Его «Практическое руководство по разведению пчел, а также некоторые наблюдения над отделением пчелиной матки», плод «ночных раздумий» и «дней, наполненных трудами»[97], опубликовано как раз в эти годы, хотя это исключительно редкое издание, которое почти не встречается в каталогах букинистов.
Но Холмс не отказался от квартиры на Бейкер-стрит, не бросил и работы, которая составляла смысл его жизни. На самом деле он продолжал участвовать в расследованиях, пока ему не исполнилось почти семьдесят, и десятилетие, последовавшее за его мнимым уходом от дел, оказалось одним из самых напряженных в карьере сыщика.
Уотсон лишь сгущает дымовую завесу вокруг «отставки» Холмса (надо полагать, намеренно) противоречивыми высказываниями о ней в последующие годы. В рассказе «Второе пятно», впервые увидевшем свет в 1904 году, он утверждает:
Я думал, что больше мне не придется писать о славных подвигах моего друга Шерлока Холмса. …Шерлок Холмс ни за что не хотел, чтобы в печати продолжали появляться рассказы о его приключениях. Пока он не отошел от дел, отчеты о его успехах представляли для него практический интерес; когда же он окончательно покинул Лондон и посвятил себя изучению и разведению пчел на холмах Суссекса, известность стала ему ненавистна, и он настоятельно потребовал, чтобы его оставили в покое.
Факты обращают это утверждение в бессмыслицу. В том самом 1903 году, когда Холмс якобы отошел от дел и известность стала ему ненавистна, Уотсон принялся за новую серию рассказов для «Стрэнд мэгэзин». В том самом году уже не горстка привилегированных лиц, а широкая публика узнала, что Холмс уцелел в схватке у Рейхенбахского водопада и почти десять лет практикует свою науку сыска в Лондоне.

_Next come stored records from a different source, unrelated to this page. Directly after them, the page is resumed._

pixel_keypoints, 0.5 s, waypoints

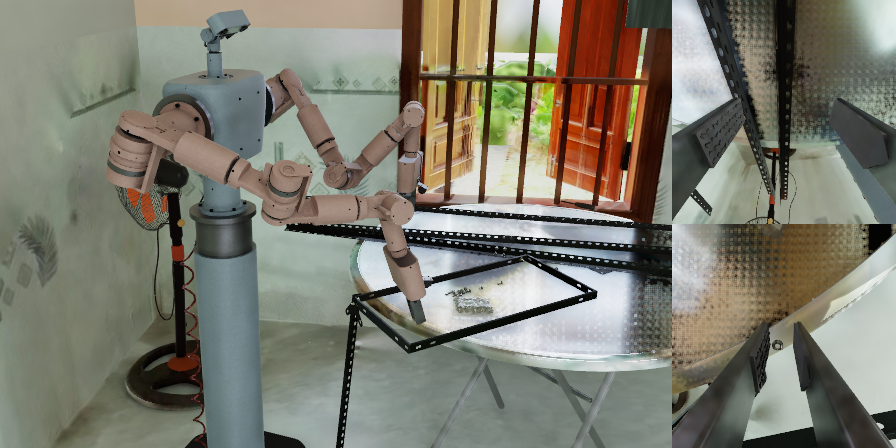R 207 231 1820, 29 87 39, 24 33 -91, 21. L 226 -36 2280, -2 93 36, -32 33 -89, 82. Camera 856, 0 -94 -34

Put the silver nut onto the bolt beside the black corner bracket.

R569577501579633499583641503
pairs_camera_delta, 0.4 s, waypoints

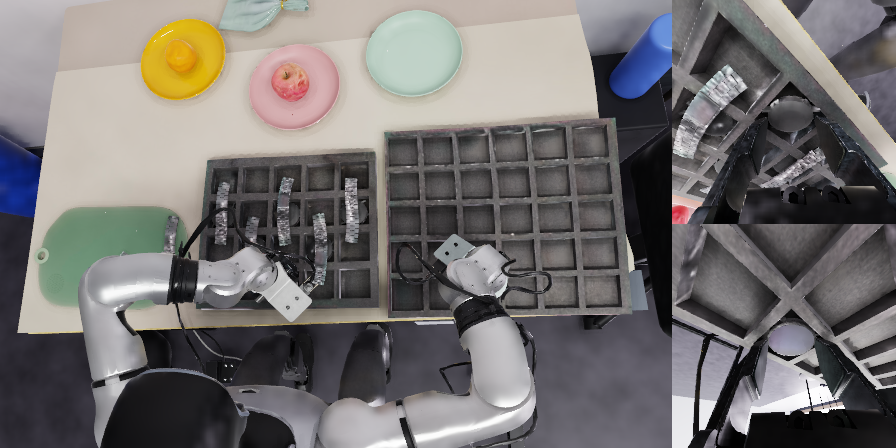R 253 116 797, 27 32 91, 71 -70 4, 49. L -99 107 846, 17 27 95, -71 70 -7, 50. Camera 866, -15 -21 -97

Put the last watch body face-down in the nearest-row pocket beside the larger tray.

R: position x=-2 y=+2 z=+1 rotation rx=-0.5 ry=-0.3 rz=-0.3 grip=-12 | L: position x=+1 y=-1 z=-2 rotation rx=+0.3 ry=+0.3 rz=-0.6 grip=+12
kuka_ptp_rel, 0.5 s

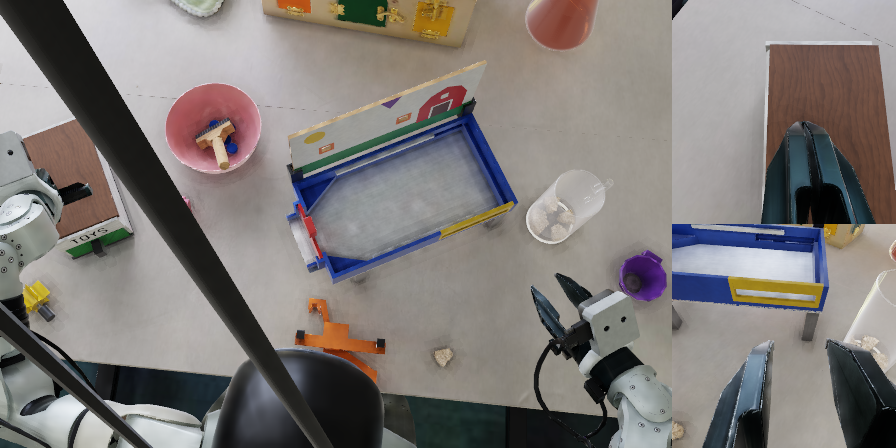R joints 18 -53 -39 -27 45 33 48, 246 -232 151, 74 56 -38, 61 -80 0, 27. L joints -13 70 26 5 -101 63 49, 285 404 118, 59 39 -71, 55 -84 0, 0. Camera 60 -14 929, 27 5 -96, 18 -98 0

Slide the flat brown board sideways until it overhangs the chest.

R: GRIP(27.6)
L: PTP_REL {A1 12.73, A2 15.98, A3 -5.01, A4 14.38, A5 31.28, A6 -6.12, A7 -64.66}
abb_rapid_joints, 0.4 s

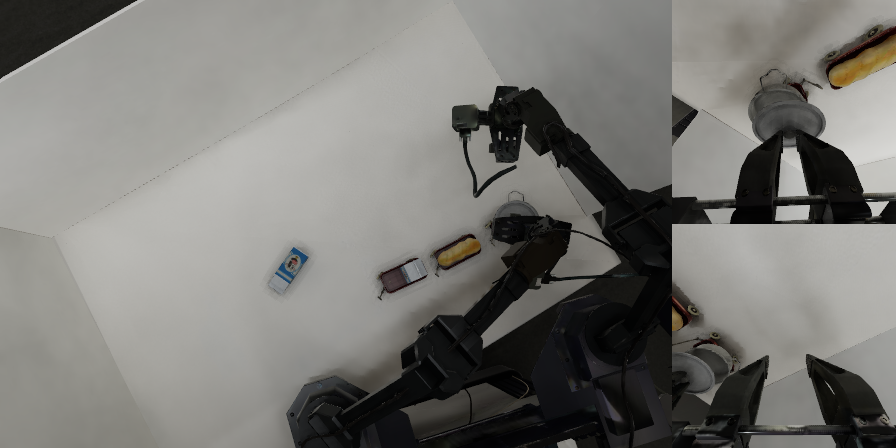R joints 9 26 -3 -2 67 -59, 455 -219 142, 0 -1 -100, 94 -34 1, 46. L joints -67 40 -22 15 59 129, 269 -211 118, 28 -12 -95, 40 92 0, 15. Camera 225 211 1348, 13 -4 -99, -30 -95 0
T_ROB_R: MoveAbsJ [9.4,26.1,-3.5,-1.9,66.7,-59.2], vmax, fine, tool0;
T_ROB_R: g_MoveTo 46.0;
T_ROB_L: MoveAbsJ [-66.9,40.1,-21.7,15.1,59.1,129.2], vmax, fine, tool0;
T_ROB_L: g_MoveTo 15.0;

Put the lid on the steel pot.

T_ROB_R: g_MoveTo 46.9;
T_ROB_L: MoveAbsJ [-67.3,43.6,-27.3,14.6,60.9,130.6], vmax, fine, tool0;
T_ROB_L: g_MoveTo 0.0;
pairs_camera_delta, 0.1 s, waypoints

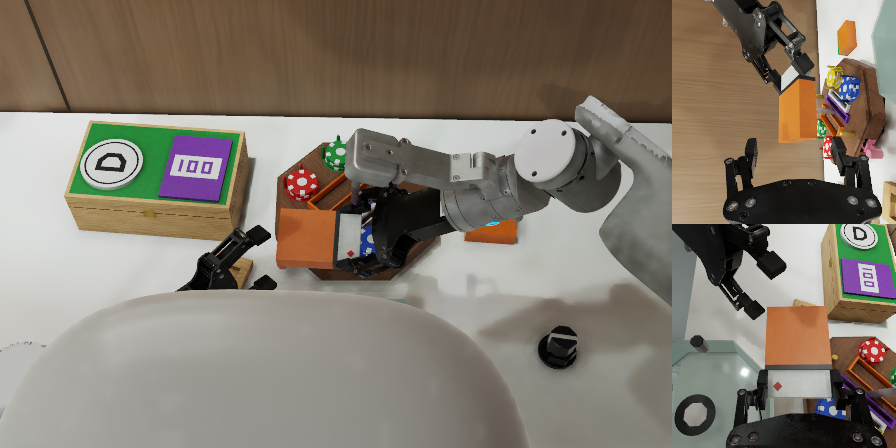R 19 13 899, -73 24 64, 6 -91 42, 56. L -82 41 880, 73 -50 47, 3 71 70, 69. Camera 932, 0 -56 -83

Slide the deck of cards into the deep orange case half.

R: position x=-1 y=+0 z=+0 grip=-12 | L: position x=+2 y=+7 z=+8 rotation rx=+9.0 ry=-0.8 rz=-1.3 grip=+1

Более того, нам доподлинно известно множество случаев, которые заинтересовали Холмса много позднее даты его предполагаемой отставки. Единственный сохраненный в хрониках случай 1907 года, который был обнародован в «Стрэнд мэгэзин», поддерживает версию, будто Холмс ушел на покой. Написанный самим Холмсом рассказ «Львиная грива» (хотя читатель вынужден заподозрить, что тут не обошлось без редакторской правки Уотсона и Дойла) повествует о расследовании ужасной смерти школьного учителя на суссекском пляже.
Из неопубликованной переписки поэта Артура Саймонса нам известно, что Холмсу было поручено разыскать издателя Леонарда Смитерса, который не показывался ни в одном из тех мест Лондона и Парижа, где был завсегдатаем.
Смитерс, ключевая фигура в литературных кругах 1890-х годов, издавал произведения большинства самых значительных авторов того времени, от Эрнста Доусона до Оскара Уайльда. Последний, упоминая пристрастие издателя к малолетним девочкам и его тягу к распространению литературы не столько смело нетрадиционной, сколько порнографической, говорил о Смитерсе: «Он любит первоиздания, особенно женщин: маленькие девочки – его страсть. Он самый эрудированный эротоман в Европе». Смитерс взялся опубликовать ранние сборники стихов Саймонса, обратившегося к Холмсу, когда остальные от них отказывались.